Federated raised its fourth-quarter earnings guidance to $2.25 to $2.27 per share, higher than its November guidance for $2.15 to $2.20 per share. The new range excludes tax-related gains. For 2003, it sees earnings of $3.47 to $3.49 a share. Same-store sales for the company behind Macy's, Bloomingdale's, and Burdines also increased 5.5% in January, even though it had previously expected same-store sales up or down 1%.

Despite news reports of retailers running out of steam in January, Federated thinks that the month's sales figures bode well for the rest of the year. The company occupies a middle-of-the-road pricing approach, so that it competes with other names you might find in the local mall. These include May Department Stores (NYSE:MAY) (known for Hecht's and Lord & Taylor), J.C. Penney (NYSE:JCP), Nordstrom (NYSE:JWN), and Sears (NYSE:S), as well as discounters such as Wal-Mart (NYSE:WMT) and Target (NYSE:TGT).

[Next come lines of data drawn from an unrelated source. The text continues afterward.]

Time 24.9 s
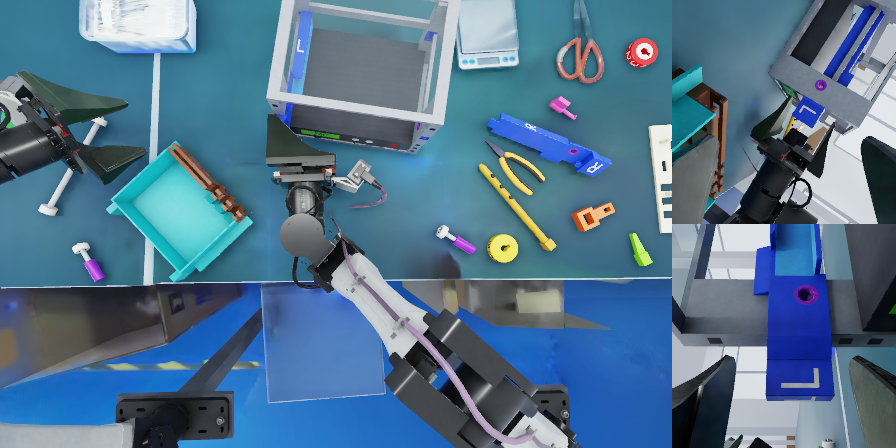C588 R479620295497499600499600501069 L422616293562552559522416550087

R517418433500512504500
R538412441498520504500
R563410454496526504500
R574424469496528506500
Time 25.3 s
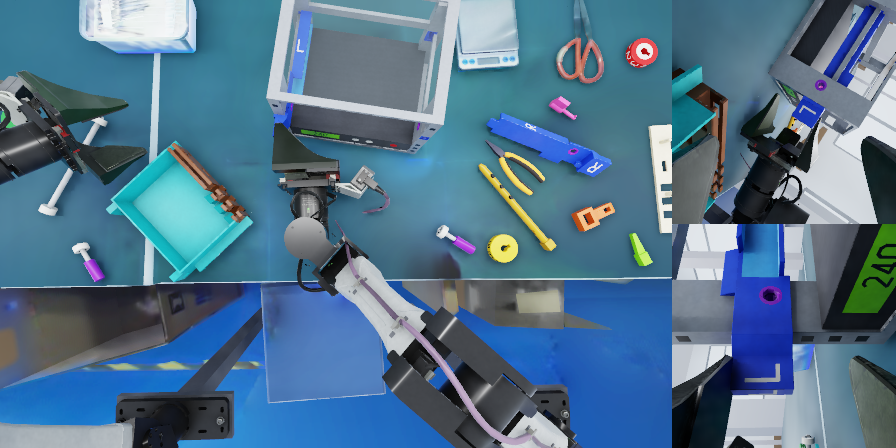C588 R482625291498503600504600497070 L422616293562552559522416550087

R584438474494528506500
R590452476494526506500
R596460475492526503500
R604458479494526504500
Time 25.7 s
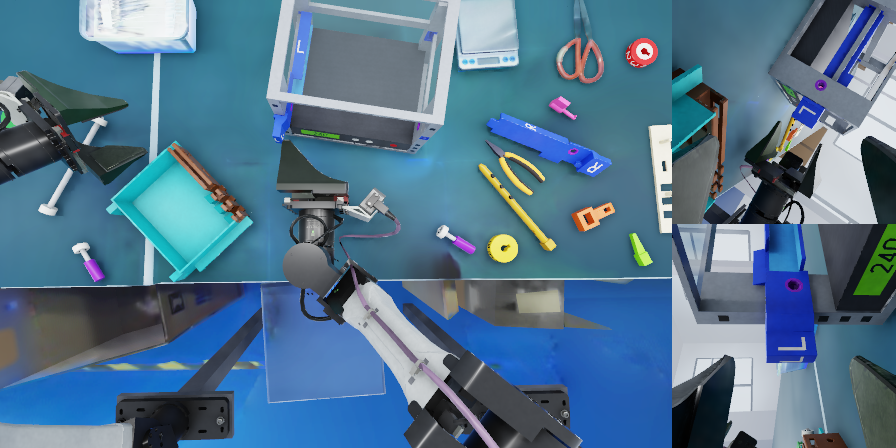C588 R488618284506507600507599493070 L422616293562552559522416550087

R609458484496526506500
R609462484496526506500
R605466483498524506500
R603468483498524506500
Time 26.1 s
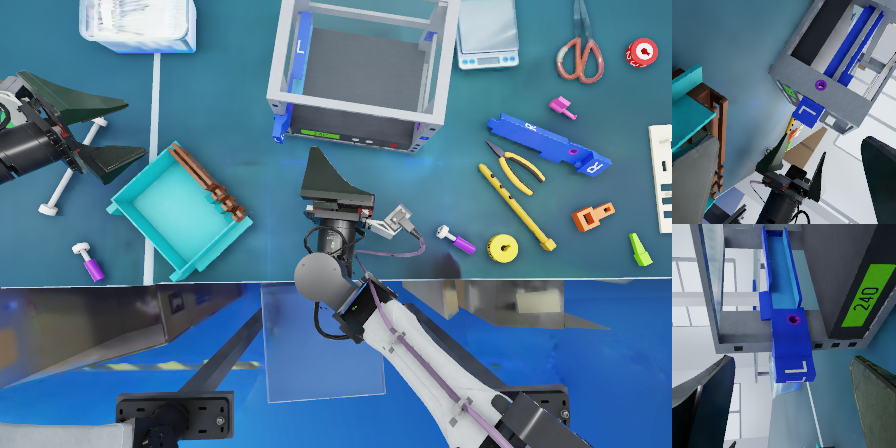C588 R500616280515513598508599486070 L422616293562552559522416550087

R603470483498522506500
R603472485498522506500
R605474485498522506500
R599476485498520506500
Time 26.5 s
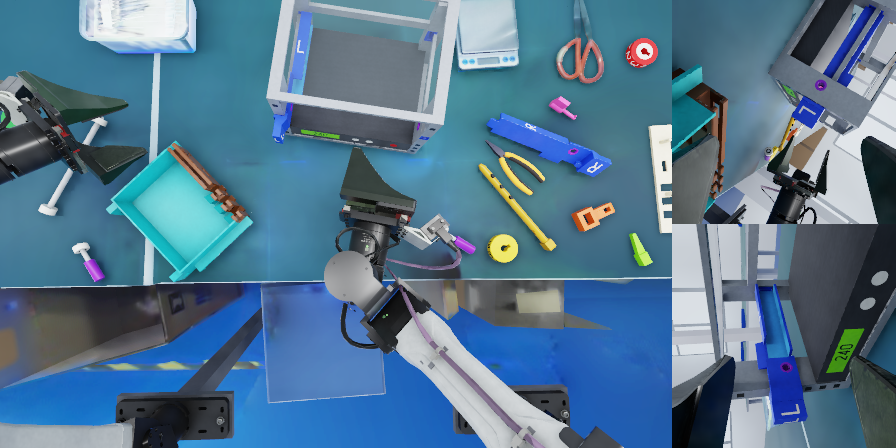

However, simultaneous with the earnings news, was word of a centralization of Federated's home-related operations, which may result in some job cuts and transition costs. It put a 90-day tag on when it can comment on the financial aspect of the plan, though it said it doesn't expect transition costs to have a material impact on earnings.

Recent emphasis on the home -- spurred by the rash of homebuying -- has made the home-furnishing sector pretty popular. Last year, Federated's home-related category represented $2.6 billion, or 19%, of total sales for all stores under the Macy's brand. It argues that home fashions are less regionally and seasonally motivated than other areas of the business, and thereby ripe for a centralized approach.

It sounds like Federated is banking on the assumption that families in, say, the suburban Midwest furnish their homes like they do, for example, in the more urban East Coast cities. While this move may indeed cut precious costs, it's up in the air whether it will jump-start the company's home-furnishing category.